Fighting Fear with Failure
The Only Way Beyond is Through
Much can be learned from a man who collapses due to exhaustion.
Midway through my set of pullups, I stopped to check on him after he dropped a squat on the safety rack in front of me. He was strong, 6’3, 235 by my best guess, and most of that was muscle. He’d failed a squat of ~200lbs on what I could only guess was his 30th rep (or more). Exhausted, he told me “I had to get to failure.”
“Yeah, that was impressive! What was that, 30 reps?”
“Honestly, I have no clue.”
“What a way to start off leg day.”
“Oh, it’s not even my leg day…”
He then told me a friend of his had challenged him to go to failure more often in the gym. He was supposed to start yesterday, but he backed out at the very end of his set. The goal was to squat until you can’t. Not until you THINK you can’t, but until the bar overcomes you, and you drop it on the safety racks below. The day before, he’d racked the bar after many reps instead of continuing to try.
“It bothered me so much that I lost sleep. It was all I could think about before bed. So I told myself, ‘I'm going back tomorrow, and I’m finishing it.’”
And he did.
In doing so, he inspired me to try the same.
Squat is a lift I’ve become comfortable with, and I trusted my form and practice enough to try. The next day, on my leg day, I built up to a heavy set of 3 to prime my body for full muscle recruitment. The plan was 20, then 20, then as many as possible.
The first set of 20 was easy. After cutting the weight almost in half from my final warmup set, my nervous system was overprepared to lift lighter weight. The second set of 20, not as much. I started to feel nauseous. My legs were tight, my back was tight, I was out of breath, and my mind was focused on one thing: how much my body was struggling. My focus was no longer on the work, but on the work’s effect on me. Despite my complaints, the bar would not move itself. I found inspiration in the work that man had done. So, ignoring my condition, I went.
I understand how easy it is to lose count in a set where you plan to fail. I don’t think I began counting in the first place. Was it 10? 30? I have no way to know. But as I kept going, the desire to stop only grew. Until that failed rep, until the bar hit the safeties, I wanted to stop.

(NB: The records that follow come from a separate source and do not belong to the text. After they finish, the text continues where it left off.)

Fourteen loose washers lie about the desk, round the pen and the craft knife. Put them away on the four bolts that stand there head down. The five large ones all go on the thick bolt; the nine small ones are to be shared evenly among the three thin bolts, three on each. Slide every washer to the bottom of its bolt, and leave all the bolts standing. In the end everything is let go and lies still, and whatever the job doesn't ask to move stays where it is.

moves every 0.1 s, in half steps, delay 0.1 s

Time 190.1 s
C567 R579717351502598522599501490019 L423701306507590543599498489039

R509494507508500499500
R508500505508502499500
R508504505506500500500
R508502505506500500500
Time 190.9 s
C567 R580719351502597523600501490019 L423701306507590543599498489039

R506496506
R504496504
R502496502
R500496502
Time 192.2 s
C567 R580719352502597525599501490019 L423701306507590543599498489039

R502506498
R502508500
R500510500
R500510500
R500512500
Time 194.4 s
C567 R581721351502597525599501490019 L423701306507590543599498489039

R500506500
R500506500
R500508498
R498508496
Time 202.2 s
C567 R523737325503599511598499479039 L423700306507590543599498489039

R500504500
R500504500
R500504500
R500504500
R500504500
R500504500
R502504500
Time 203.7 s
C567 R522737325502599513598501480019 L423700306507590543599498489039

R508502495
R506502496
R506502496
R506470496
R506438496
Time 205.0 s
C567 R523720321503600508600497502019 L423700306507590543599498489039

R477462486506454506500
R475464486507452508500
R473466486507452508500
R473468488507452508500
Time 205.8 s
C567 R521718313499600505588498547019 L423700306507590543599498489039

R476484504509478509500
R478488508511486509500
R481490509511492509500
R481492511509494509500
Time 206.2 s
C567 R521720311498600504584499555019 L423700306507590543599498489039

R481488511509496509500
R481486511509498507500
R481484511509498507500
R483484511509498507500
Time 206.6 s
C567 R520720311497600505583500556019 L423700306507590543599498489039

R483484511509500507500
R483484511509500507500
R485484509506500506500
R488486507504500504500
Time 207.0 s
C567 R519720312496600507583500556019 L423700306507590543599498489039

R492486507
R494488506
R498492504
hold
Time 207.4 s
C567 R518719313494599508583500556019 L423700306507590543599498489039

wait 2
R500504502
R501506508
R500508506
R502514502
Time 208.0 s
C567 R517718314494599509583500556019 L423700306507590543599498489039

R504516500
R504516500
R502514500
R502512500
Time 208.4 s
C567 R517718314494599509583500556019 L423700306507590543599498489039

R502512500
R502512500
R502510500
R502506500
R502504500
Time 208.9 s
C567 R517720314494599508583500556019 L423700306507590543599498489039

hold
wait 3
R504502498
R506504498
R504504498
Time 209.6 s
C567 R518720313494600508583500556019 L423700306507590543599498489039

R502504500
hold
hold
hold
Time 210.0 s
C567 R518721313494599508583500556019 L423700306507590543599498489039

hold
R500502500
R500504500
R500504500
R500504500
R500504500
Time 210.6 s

As my vision stared to fade, I continued pushing until the weight overcame me, and clattered off my back and onto the safeties. It took me several minutes to catch my breath, but the moment I was done, my desire to quit turned immediately into satisfaction. I’d made it through. I had successfully failed.
Our minds tend to exaggerate risks. In a world more devoid of risk than at any point in human history, we invent new fears. Fear is a tool - a guide that cautions us and protected our ancestors from very real and present dangers. But in the relative safety net cast around many of us in developed countries, fear can quickly turn into irrationality. We fear failure. We fear pain. We fear setbacks. And often, our fear is far disproportionate to the true consequence of failure itself. The solution to this is simple, but far from easy.
The only way to defeat fear is to face it. The only path beyond is through. In a world which romanticizes comfortability, this can be all too easy to forget. Being comfortable for too long reduces our tolerance for pain. This is not to say we should always be in pain, but we should not always be in comfort either.
So ask yourself: What are you afraid of, and how will you face it?
Devise a plan, develop a strategy, then follow the steps. If your fears are keeping you from growing into a better version of yourself, prepare for battle, and face them. Once you’re on the other side, your capabilities will surprise you. Our greatest defeats are often psychological. Therefore, train the mind, and the rest will follow.


It really is an incredible blessing to live in the United States. Especially when you compare our standard of living to the societies of the past. Having it so good, being so far removed from danger, we compensate for that with synthetic fears/problems. So, great point, Tyler, we've got to stay grounded and keep going!